AUSTIN, TX—The Knight First Amendment Institute at Columbia University filed suit today on behalf of the Coalition for Independent Technology Research asserting that Texas’s TikTok ban, initially imposed by Texas Governor Greg Abbott last year, violates the First Amendment. The ban requires all state agencies, including public universities, to bar employees from downloading or using TikTok on state-owned or -issued devices or networks, as well as on personal devices used to conduct state business. The lawsuit challenges the ban’s application to public university faculty, asserting that it compromises academic freedom and impedes vital research. 

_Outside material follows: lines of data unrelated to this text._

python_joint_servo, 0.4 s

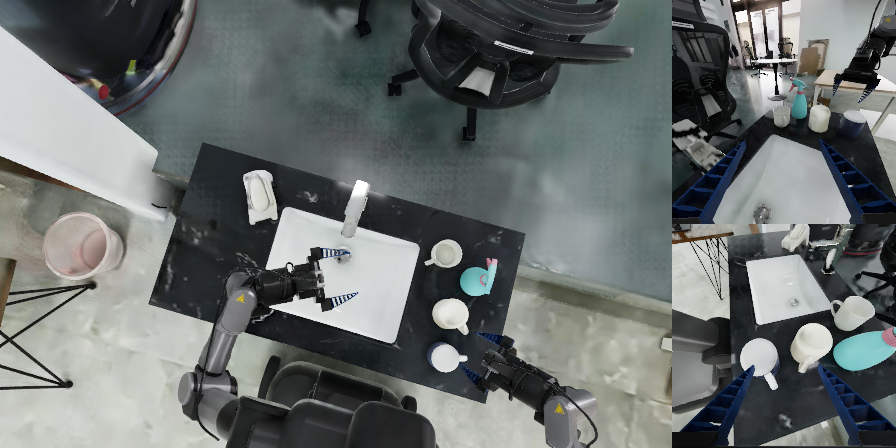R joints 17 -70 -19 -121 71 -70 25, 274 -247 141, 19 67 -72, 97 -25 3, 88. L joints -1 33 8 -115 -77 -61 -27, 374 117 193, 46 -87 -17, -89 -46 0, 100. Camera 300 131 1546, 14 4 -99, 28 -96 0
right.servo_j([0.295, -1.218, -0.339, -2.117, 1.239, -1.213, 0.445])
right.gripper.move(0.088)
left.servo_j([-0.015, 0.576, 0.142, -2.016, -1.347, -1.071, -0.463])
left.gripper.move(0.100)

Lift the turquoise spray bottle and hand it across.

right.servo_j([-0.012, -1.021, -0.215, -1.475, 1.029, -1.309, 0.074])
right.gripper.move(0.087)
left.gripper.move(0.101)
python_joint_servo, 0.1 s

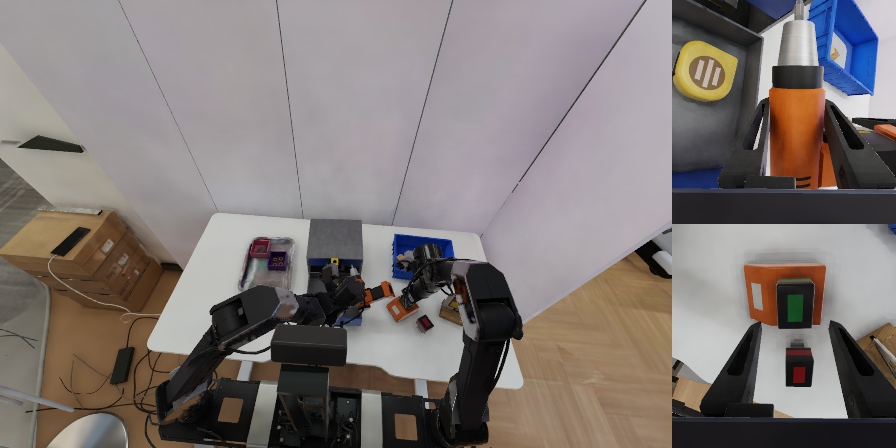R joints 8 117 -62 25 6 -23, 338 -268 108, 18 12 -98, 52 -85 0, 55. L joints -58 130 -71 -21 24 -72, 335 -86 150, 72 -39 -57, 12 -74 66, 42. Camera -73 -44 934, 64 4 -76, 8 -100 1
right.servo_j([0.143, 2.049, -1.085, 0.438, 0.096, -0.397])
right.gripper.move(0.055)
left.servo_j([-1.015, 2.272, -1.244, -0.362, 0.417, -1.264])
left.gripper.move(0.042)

“Banning public university faculty from studying and teaching with TikTok is not a sensible or constitutional response to concerns about data-collection and disinformation,” said Jameel Jaffer, executive director of the Knight First Amendment Institute. “Texas must pursue its objectives with tools that don’t impose such a heavy burden on First Amendment rights. Privacy legislation would be a good place to start.”

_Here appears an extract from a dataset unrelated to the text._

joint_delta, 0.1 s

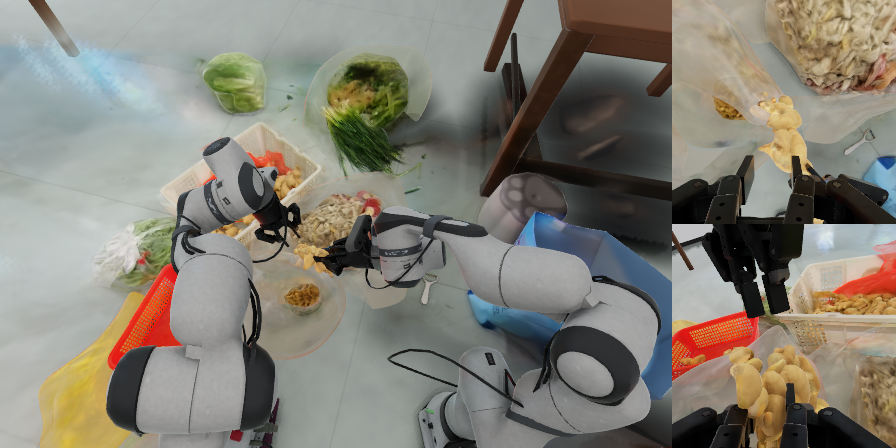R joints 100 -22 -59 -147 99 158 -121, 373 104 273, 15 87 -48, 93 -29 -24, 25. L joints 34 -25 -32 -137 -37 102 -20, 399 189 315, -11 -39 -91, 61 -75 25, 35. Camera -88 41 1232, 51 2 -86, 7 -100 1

The Coalition for Independent Technology Research is a group of academics, journalists, civil society researchers, and community scientists that works to advance, defend, and sustain the right to study the impact of technology on society. The coalition’s members include professors at public universities in Texas whose research and teaching have been compromised by the ban.  

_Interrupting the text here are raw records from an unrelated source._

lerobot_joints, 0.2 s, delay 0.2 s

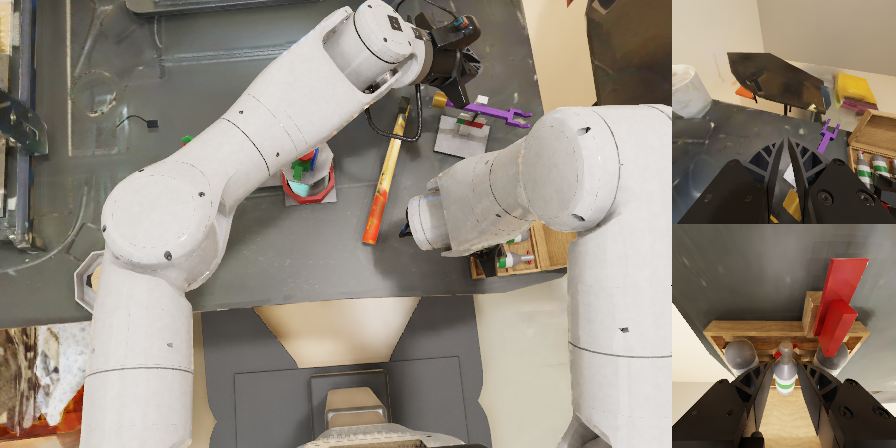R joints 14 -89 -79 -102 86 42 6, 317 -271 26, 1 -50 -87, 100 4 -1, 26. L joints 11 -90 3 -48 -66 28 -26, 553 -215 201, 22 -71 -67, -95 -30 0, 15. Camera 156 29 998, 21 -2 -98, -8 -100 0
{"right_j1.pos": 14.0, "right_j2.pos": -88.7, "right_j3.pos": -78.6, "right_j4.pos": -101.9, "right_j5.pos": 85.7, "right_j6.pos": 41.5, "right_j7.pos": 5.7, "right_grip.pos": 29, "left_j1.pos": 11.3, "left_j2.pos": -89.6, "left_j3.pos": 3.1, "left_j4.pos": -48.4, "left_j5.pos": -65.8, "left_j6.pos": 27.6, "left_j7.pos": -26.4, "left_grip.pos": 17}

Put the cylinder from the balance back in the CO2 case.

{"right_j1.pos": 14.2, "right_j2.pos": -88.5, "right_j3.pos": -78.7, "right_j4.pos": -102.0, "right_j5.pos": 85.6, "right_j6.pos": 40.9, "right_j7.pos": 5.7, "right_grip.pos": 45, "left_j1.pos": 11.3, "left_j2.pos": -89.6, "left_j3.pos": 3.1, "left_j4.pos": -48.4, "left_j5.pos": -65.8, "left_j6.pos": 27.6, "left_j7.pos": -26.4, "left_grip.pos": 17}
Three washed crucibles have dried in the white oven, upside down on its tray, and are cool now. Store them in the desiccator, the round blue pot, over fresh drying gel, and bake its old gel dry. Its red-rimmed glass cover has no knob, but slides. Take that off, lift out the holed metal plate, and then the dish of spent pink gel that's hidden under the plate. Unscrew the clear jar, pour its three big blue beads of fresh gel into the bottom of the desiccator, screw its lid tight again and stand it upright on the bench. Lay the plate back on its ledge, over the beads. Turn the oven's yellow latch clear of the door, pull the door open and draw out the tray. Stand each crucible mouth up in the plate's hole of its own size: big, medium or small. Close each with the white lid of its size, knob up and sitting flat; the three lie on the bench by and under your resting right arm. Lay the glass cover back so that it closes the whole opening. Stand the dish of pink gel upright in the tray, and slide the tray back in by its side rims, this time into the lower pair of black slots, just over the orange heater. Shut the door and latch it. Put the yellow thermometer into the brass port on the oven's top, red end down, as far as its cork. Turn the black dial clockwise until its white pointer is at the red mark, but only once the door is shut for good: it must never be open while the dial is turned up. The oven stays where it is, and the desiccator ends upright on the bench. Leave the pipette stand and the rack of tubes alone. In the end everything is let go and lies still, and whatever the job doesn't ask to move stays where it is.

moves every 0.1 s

“Like it or not, TikTok is an immensely popular communications platform, and its policies and practices are influencing culture and politics around the world,” said Dave Karpf, a Coalition for Independent Technology Research board member and associate professor in the George Washington University School of Media and Public Affairs. “It’s important that scholars and researchers be able to study the platform and illuminate the risks associated with it. Ironically, Texas’s misguided ban is impeding our members from studying the very risks that Texas says it wants to address.”

Texas is not the only state to have enacted a TikTok ban of one kind or another. At least 35 states have banned TikTok on  state devices and networks. State university systems or universities in 20 states have banned TikTok on university devices, university networks, or both. Montana passed a ban in May 2023; two lawsuits have been filed challenging that law, one by TikTok and another by TikTok users.

The case filed today is notable in part because it concerns academic freedom, which Texas and a number of other states have been endeavoring to curtail in a variety of ways. For example, Texas has passed laws limiting tenure and banning diversity, equity, and inclusion programs at public universities, and is now considering a bill that would ban the teaching of critical race theory on public college campuses. The question of what protections the First Amendment affords to public university faculty is one the Supreme Court has not fully resolved.

“Texas’s TikTok ban is an assault on academic freedom, which is the lifeblood of every university and a central concern of the First Amendment,” said Ramya Krishnan, a senior staff attorney at the Knight First Amendment Institute. “The court should make clear that Texas can’t shut down an important avenue of teaching and research at its public universities when there are far less intrusive measures that would secure its aims.”

Read today’s complaint here.

In addition to Jaffer and Krishnan, lawyers on the case include Stacy Livingston of the Knight Institute and Peter Steffensen of the First Amendment Clinic at SMU Dedman School of Law.